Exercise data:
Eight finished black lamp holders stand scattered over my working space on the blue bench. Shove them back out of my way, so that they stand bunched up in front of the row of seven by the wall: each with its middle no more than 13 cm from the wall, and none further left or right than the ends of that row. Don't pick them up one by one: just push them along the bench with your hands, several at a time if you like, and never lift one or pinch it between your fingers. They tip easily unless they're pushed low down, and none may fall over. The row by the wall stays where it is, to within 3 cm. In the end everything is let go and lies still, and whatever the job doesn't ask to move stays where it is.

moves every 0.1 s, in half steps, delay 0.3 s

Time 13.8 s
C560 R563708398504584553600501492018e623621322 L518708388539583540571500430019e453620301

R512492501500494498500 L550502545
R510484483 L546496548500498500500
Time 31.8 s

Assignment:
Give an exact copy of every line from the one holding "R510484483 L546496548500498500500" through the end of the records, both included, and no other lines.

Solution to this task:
R510484483 L546496548500498500500
Time 31.8 s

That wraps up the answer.